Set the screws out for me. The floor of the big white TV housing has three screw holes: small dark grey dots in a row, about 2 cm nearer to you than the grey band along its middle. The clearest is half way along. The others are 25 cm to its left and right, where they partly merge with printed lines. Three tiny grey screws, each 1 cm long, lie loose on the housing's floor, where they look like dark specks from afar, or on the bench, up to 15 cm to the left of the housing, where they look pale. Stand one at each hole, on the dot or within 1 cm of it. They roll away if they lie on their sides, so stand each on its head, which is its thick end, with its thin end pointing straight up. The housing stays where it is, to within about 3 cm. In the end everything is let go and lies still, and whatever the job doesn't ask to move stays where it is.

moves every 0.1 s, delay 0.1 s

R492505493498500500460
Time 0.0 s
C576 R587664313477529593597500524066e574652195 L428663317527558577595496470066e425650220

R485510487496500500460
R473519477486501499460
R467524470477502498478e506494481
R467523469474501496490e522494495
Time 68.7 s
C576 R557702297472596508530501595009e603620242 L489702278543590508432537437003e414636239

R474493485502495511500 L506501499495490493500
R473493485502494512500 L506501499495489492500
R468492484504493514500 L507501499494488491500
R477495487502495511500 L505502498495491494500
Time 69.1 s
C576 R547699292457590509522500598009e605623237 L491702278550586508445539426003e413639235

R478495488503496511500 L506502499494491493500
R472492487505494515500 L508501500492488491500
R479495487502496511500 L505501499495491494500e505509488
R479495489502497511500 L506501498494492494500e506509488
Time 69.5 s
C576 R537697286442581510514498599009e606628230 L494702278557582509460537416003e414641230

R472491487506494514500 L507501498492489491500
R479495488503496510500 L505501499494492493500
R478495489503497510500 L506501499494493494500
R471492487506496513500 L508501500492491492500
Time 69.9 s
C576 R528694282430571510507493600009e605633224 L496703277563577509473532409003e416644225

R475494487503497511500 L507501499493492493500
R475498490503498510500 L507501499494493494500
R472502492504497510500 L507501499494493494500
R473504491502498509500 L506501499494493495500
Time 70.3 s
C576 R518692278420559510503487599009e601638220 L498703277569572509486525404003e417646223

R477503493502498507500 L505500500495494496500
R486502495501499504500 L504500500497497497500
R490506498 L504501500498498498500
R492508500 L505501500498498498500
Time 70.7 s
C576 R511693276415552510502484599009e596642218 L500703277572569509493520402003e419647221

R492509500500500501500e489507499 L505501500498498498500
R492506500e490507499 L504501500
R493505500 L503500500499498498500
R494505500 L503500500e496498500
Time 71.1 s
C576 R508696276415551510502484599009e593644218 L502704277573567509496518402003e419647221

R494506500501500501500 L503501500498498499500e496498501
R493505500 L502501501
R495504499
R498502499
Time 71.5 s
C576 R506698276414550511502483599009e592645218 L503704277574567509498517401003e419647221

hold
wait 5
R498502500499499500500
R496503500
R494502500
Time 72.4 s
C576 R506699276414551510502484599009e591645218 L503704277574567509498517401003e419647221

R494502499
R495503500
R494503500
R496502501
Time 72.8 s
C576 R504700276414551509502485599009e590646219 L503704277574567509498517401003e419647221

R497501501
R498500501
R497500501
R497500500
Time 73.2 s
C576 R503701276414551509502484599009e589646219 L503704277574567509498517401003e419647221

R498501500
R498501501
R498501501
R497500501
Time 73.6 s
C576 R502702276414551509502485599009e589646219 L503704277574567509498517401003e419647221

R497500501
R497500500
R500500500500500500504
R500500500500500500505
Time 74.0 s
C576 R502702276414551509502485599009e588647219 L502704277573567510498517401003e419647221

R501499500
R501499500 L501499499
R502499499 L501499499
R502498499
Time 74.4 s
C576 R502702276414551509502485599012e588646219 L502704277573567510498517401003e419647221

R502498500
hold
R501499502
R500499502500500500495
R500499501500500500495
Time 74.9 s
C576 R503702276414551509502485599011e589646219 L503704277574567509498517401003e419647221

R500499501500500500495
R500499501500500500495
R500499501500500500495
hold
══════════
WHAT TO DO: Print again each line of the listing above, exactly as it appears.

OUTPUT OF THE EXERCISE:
Set the screws out for me. The floor of the big white TV housing has three screw holes: small dark grey dots in a row, about 2 cm nearer to you than the grey band along its middle. The clearest is half way along. The others are 25 cm to its left and right, where they partly merge with printed lines. Three tiny grey screws, each 1 cm long, lie loose on the housing's floor, where they look like dark specks from afar, or on the bench, up to 15 cm to the left of the housing, where they look pale. Stand one at each hole, on the dot or within 1 cm of it. They roll away if they lie on their sides, so stand each on its head, which is its thick end, with its thin end pointing straight up. The housing stays where it is, to within about 3 cm. In the end everything is let go and lies still, and whatever the job doesn't ask to move stays where it is.

moves every 0.1 s, delay 0.1 s

R492505493498500500460
Time 0.0 s
C576 R587664313477529593597500524066e574652195 L428663317527558577595496470066e425650220

R485510487496500500460
R473519477486501499460
R467524470477502498478e506494481
R467523469474501496490e522494495
Time 68.7 s
C576 R557702297472596508530501595009e603620242 L489702278543590508432537437003e414636239

R474493485502495511500 L506501499495490493500
R473493485502494512500 L506501499495489492500
R468492484504493514500 L507501499494488491500
R477495487502495511500 L505502498495491494500
Time 69.1 s
C576 R547699292457590509522500598009e605623237 L491702278550586508445539426003e413639235

R478495488503496511500 L506502499494491493500
R472492487505494515500 L508501500492488491500
R479495487502496511500 L505501499495491494500e505509488
R479495489502497511500 L506501498494492494500e506509488
Time 69.5 s
C576 R537697286442581510514498599009e606628230 L494702278557582509460537416003e414641230

R472491487506494514500 L507501498492489491500
R479495488503496510500 L505501499494492493500
R478495489503497510500 L506501499494493494500
R471492487506496513500 L508501500492491492500
Time 69.9 s
C576 R528694282430571510507493600009e605633224 L496703277563577509473532409003e416644225

R475494487503497511500 L507501499493492493500
R475498490503498510500 L507501499494493494500
R472502492504497510500 L507501499494493494500
R473504491502498509500 L506501499494493495500
Time 70.3 s
C576 R518692278420559510503487599009e601638220 L498703277569572509486525404003e417646223

R477503493502498507500 L505500500495494496500
R486502495501499504500 L504500500497497497500
R490506498 L504501500498498498500
R492508500 L505501500498498498500
Time 70.7 s
C576 R511693276415552510502484599009e596642218 L500703277572569509493520402003e419647221

R492509500500500501500e489507499 L505501500498498498500
R492506500e490507499 L504501500
R493505500 L503500500499498498500
R494505500 L503500500e496498500
Time 71.1 s
C576 R508696276415551510502484599009e593644218 L502704277573567509496518402003e419647221

R494506500501500501500 L503501500498498499500e496498501
R493505500 L502501501
R495504499
R498502499
Time 71.5 s
C576 R506698276414550511502483599009e592645218 L503704277574567509498517401003e419647221

hold
wait 5
R498502500499499500500
R496503500
R494502500
Time 72.4 s
C576 R506699276414551510502484599009e591645218 L503704277574567509498517401003e419647221

R494502499
R495503500
R494503500
R496502501
Time 72.8 s
C576 R504700276414551509502485599009e590646219 L503704277574567509498517401003e419647221

R497501501
R498500501
R497500501
R497500500
Time 73.2 s
C576 R503701276414551509502484599009e589646219 L503704277574567509498517401003e419647221

R498501500
R498501501
R498501501
R497500501
Time 73.6 s
C576 R502702276414551509502485599009e589646219 L503704277574567509498517401003e419647221

R497500501
R497500500
R500500500500500500504
R500500500500500500505
Time 74.0 s
C576 R502702276414551509502485599009e588647219 L502704277573567510498517401003e419647221

R501499500
R501499500 L501499499
R502499499 L501499499
R502498499
Time 74.4 s
C576 R502702276414551509502485599012e588646219 L502704277573567510498517401003e419647221

R502498500
hold
R501499502
R500499502500500500495
R500499501500500500495
Time 74.9 s
C576 R503702276414551509502485599011e589646219 L503704277574567509498517401003e419647221

R500499501500500500495
R500499501500500500495
R500499501500500500495
hold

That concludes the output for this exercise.